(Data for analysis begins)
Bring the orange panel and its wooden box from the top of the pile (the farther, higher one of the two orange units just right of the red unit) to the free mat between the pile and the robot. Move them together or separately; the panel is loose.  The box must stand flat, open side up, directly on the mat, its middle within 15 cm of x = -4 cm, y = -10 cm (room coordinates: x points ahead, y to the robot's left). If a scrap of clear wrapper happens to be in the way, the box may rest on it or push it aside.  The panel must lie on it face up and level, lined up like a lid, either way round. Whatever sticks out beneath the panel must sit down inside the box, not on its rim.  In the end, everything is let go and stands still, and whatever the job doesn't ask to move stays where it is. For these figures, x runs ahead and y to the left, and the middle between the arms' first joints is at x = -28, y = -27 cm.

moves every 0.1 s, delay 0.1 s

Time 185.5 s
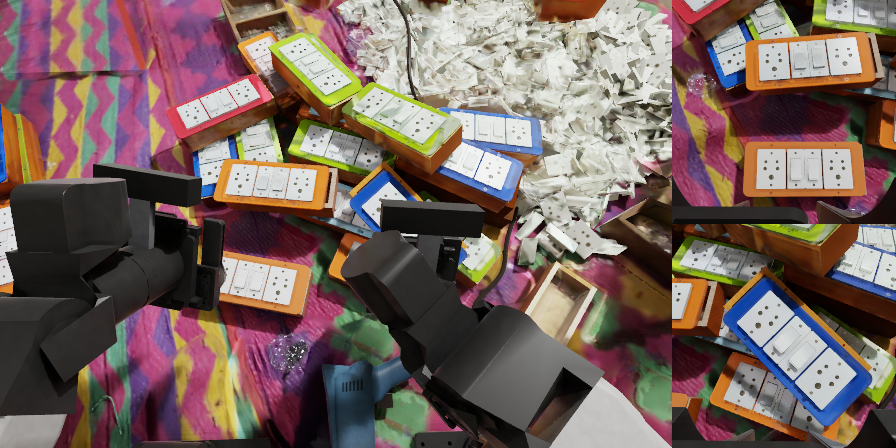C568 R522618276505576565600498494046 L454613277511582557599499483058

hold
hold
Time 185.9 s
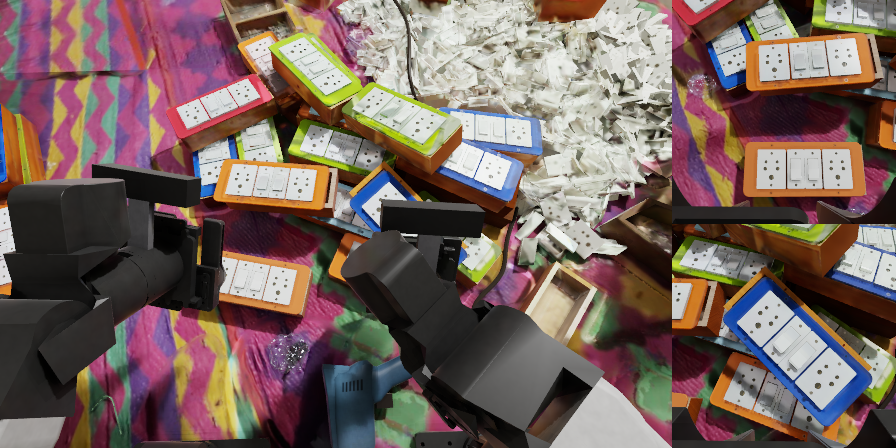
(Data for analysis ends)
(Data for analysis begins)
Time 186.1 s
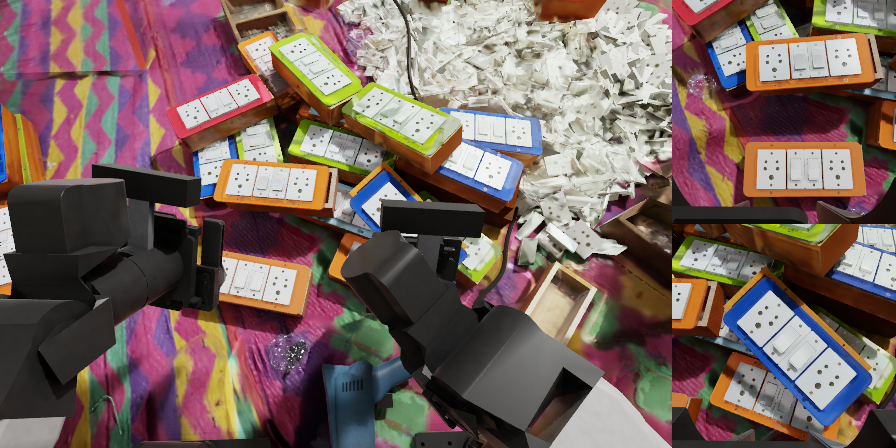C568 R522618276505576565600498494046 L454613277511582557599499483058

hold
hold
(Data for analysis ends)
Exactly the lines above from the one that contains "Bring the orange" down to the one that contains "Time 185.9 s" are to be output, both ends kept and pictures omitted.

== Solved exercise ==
Bring the orange panel and its wooden box from the top of the pile (the farther, higher one of the two orange units just right of the red unit) to the free mat between the pile and the robot. Move them together or separately; the panel is loose.  The box must stand flat, open side up, directly on the mat, its middle within 15 cm of x = -4 cm, y = -10 cm (room coordinates: x points ahead, y to the robot's left). If a scrap of clear wrapper happens to be in the way, the box may rest on it or push it aside.  The panel must lie on it face up and level, lined up like a lid, either way round. Whatever sticks out beneath the panel must sit down inside the box, not on its rim.  In the end, everything is let go and stands still, and whatever the job doesn't ask to move stays where it is. For these figures, x runs ahead and y to the left, and the middle between the arms' first joints is at x = -28, y = -27 cm.

moves every 0.1 s, delay 0.1 s

Time 185.5 s
C568 R522618276505576565600498494046 L454613277511582557599499483058

hold
hold
Time 185.9 s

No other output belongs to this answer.